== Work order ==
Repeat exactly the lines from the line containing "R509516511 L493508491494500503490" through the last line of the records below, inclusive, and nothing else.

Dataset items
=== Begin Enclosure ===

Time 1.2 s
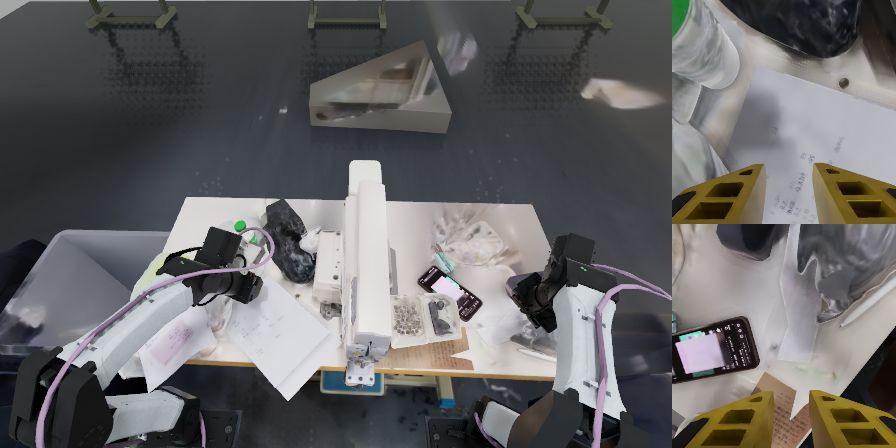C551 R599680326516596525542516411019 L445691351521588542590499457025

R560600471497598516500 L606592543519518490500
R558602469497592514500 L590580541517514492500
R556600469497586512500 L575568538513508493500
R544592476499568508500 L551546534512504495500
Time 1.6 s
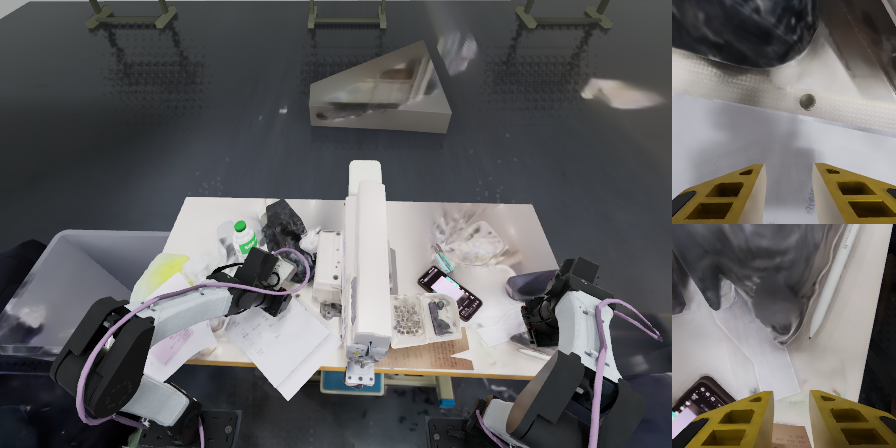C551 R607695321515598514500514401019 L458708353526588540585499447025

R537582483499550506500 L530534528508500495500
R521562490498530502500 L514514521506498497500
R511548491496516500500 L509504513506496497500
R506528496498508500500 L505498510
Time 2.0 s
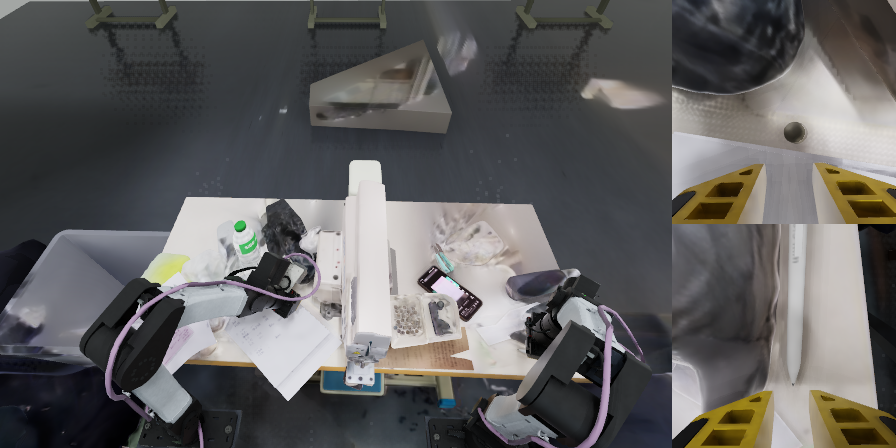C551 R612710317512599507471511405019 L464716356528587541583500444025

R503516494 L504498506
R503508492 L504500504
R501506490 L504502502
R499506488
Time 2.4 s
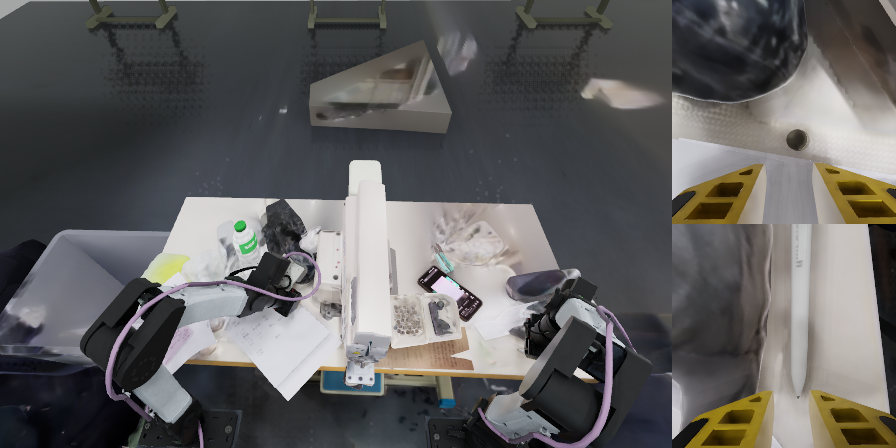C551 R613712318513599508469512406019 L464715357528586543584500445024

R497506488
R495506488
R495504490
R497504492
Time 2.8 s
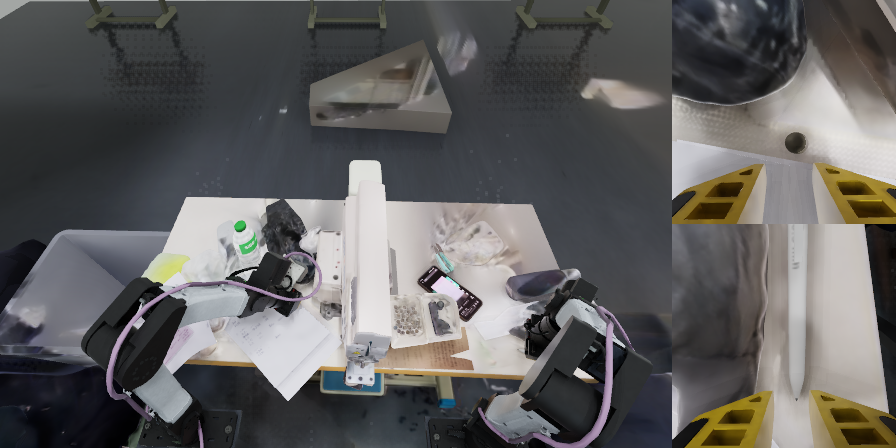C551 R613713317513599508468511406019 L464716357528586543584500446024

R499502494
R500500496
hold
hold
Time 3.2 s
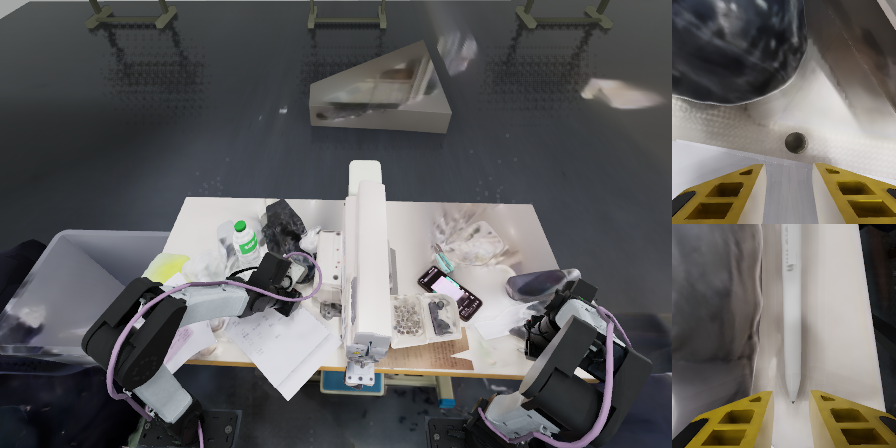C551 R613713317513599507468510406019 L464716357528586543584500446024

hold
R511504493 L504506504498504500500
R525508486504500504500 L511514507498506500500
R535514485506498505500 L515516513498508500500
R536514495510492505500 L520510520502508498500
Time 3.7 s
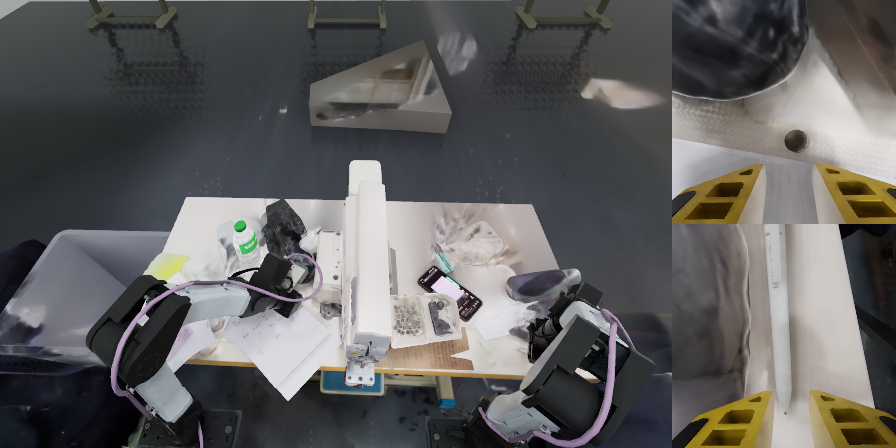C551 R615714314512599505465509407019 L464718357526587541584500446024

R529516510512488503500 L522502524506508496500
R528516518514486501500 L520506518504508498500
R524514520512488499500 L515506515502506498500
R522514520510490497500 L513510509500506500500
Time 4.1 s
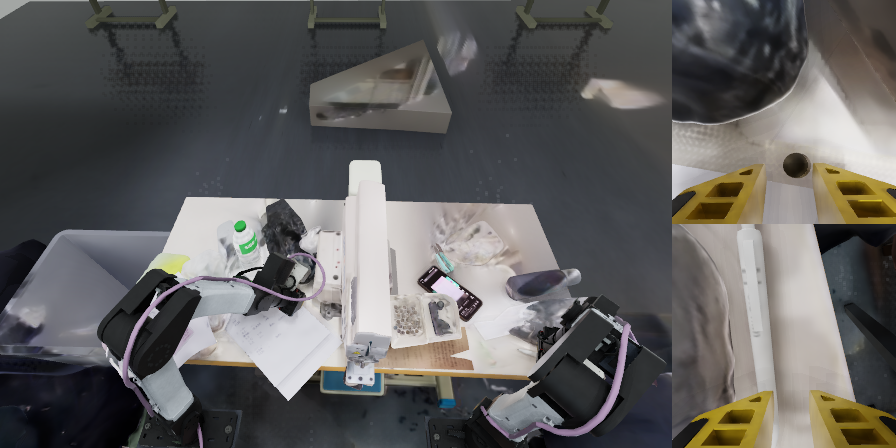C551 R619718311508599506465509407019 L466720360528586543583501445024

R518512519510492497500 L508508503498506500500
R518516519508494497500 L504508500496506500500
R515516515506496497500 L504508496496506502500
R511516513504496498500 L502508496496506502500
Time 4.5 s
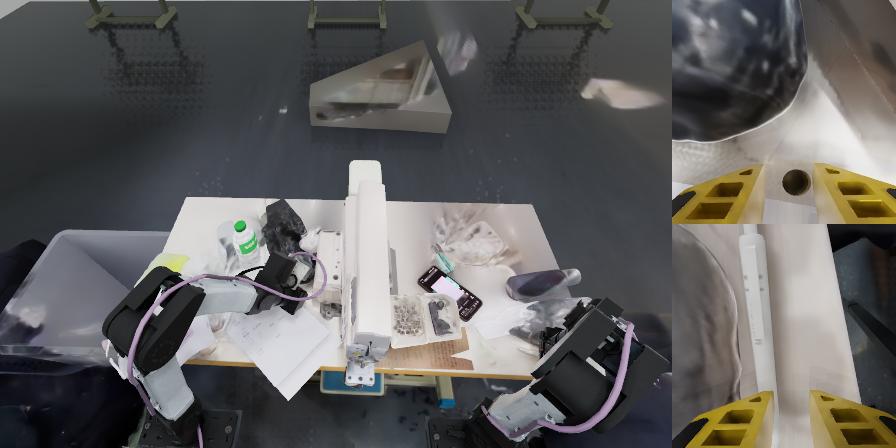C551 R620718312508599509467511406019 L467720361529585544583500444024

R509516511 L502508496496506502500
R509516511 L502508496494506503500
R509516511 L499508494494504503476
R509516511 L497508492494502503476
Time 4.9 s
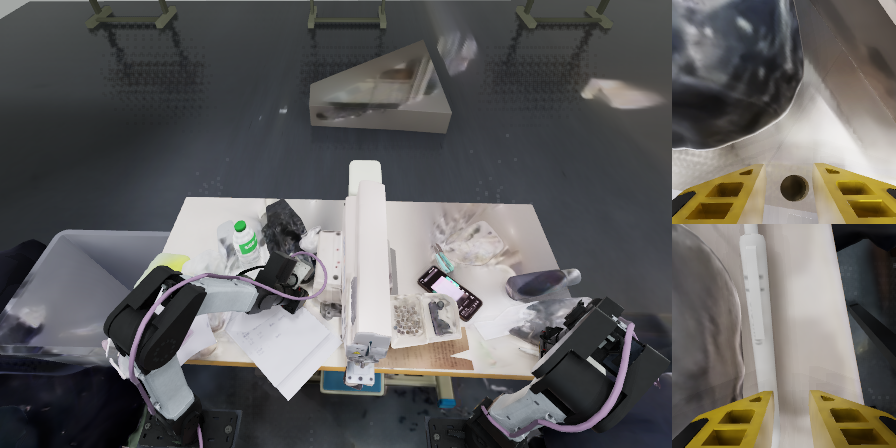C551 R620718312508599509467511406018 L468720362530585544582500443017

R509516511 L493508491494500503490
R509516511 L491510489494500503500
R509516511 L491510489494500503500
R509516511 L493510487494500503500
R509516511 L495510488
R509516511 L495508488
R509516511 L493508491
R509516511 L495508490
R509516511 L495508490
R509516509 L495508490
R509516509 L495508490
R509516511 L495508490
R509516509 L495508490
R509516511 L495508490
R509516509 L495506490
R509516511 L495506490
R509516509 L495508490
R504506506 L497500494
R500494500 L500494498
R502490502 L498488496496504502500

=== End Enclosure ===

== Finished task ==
R509516511 L493508491494500503490
R509516511 L491510489494500503500
R509516511 L491510489494500503500
R509516511 L493510487494500503500
R509516511 L495510488
R509516511 L495508488
R509516511 L493508491
R509516511 L495508490
R509516511 L495508490
R509516509 L495508490
R509516509 L495508490
R509516511 L495508490
R509516509 L495508490
R509516511 L495508490
R509516509 L495506490
R509516511 L495506490
R509516509 L495508490
R504506506 L497500494
R500494500 L500494498
R502490502 L498488496496504502500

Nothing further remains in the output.